Important information: in Moscow, if the company has no creditors, it is allowed to simultaneously submit two sets of documents for registration - an interim liquidation balance sheet and the liquidation balance sheet itself. In this case, you will be able to complete the process faster.
Please note that in different regions the requirements for sets of documents may differ slightly. If you are liquidating an LLC not in Moscow, check the list of required documentation before submitting.
We hope that with such detailed instructions, closing an LLC on your own will not be difficult.
If you still have questions, look for answers on our forum!
Obtaining documents on state registration of LLC liquidation
The only document that confirms the liquidation of an LLC is the entry sheet of the Unified State Register of Legal Entities in form N P50007.

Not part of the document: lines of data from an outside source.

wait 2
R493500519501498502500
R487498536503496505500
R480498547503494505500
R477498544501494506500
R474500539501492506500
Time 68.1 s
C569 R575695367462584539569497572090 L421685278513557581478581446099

The methods for submitting and receiving documents during the liquidation process of an LLC are the same as for other applications to the tax office:
- personally by the chairman of the liquidation commission or the liquidator;
- a representative under a notarized power of attorney;
- by mail with declared value and an inventory of the contents;
- signed with an electronic digital signature.
After the liquidation of the LLC is confirmed by a record sheet from the Unified State Register of Legal Entities, all that remains is to: close the current account; destroy the seal in a specialized organization; hand over the documents of the liquidated company to the archive (Article 23 of the Law of October 22, 2004 N 125-FZ).